Во второй раз он взял её руки в свои на следующий день после объявления об их помолвке. Они были по-прежнему маленькими в сравнении с его, но теперь стали холодными, с некрасиво израненными пальцами. Визерис мягко сжал их, провёл подушечками пальцев по лункам ногтей с раскрасневшейся кожей вокруг и попытался улыбнуться, глядя в её испуганные глаза. На лице Алисенты тоже расползлась улыбка, идеально мягкая, очевидно неуверенная; казалось, она сейчас лишится чувств, сидя прямо на стуле. Визерис наклонился ближе к её лицу, всё ещё держа её руки в своих, и Алисента даже качнулась от страха этой новой близости, с которой она ещё не понимала, что делать.
Возможно, ему стоило поговорить с ней об этом прежде, чем делать заявление Малому совету.
Самая милая, самая изящная, самая вежливая юная леди Красного Замка. Он не мог пожелать лучшей жены и королевы после смерти Эйммы.
«Я сделаю всё, что в моих силах, чтобы ты была счастлива, чтобы ты не пожалела об этом», — заверил он её, и улыбка девушки стала искреннее, а руки — теплее.
Он держал её руку на свадьбе, когда Алисента едва дышала под тяжестью расшитого алыми драконами плаща и устремлённых на неё взглядов гостей. Пока септон возносил молитвы богам, он быстро сжал девичью кисть и большим пальцем провёл по её костяшкам в успокаивающем жесте. Ему самому жгло спину от сотен глаз, впитывавших каждый жест, каждый взгляд, каждый поворот головы, чтобы потом накинуться на это в темноте ночи, как стервятники на свежую кровь, и с лихорадочным блеском в глазах дать им объяснение.

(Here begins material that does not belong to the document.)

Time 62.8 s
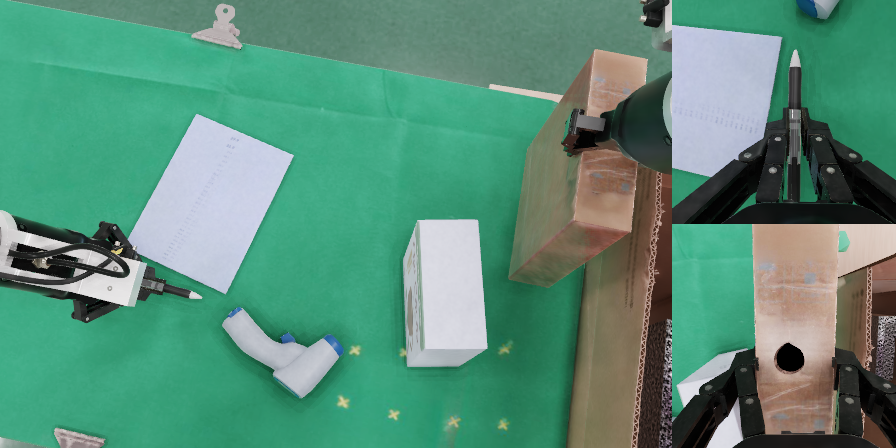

Кто-то смотрел на короля и его забинтованные пальцы, кто-то смотрел на королеву и её скрытый роскошным платьем живот, ища подтверждение горчащим на кончике языка грязным сплетням. А Визерис смотрел только на Алисенту. Перед произнесением святых обетов он едва заметно кивнул ей, и она посмотрела на него с почти детским доверием и надеждой.
Касаясь её губ своими, он подумал, что с ней он действительно сможет попробовать стать счастливее, а в оставшиеся ему годы у него будет ещё один повод просыпаться по утрам.
Он держал её за руку, когда душными ночами двигался в ней и боялся закрыть глаза: он боялся увидеть образ той, что покинула его, что уже не его. Визерис зарывался носом в её волосы, тонко пахнущие цветочным мылом, и гнал этот образ из головы, борясь с этой минутной слабостью и упорно шепча: «Алисента, дорогая Алисента…»
Он держал её за руку, когда она рожала его детей. Визерис убирал влажные пряди с её потного лба, целовал в макушку в перерыве между схватками, глазами несчастной дворняги из Блошиного конца смотрел на армию повитух и мейстеров вокруг, с благодарностью принимая боль от впившихся в его кожу коротких ногтей, когда Алисенте становилось особенно тяжело. Пока она вот так сжимала его руку, кричала, откидывалась на подушки и шумно хватала ртом воздух, она была живой. «Если придётся делать выбор… Спасайте мать», — бормотал он мейстерам каждый раз, и каждый раз его сердце сжималось от ужаса и осознания, что Боги никогда не дают выбирать.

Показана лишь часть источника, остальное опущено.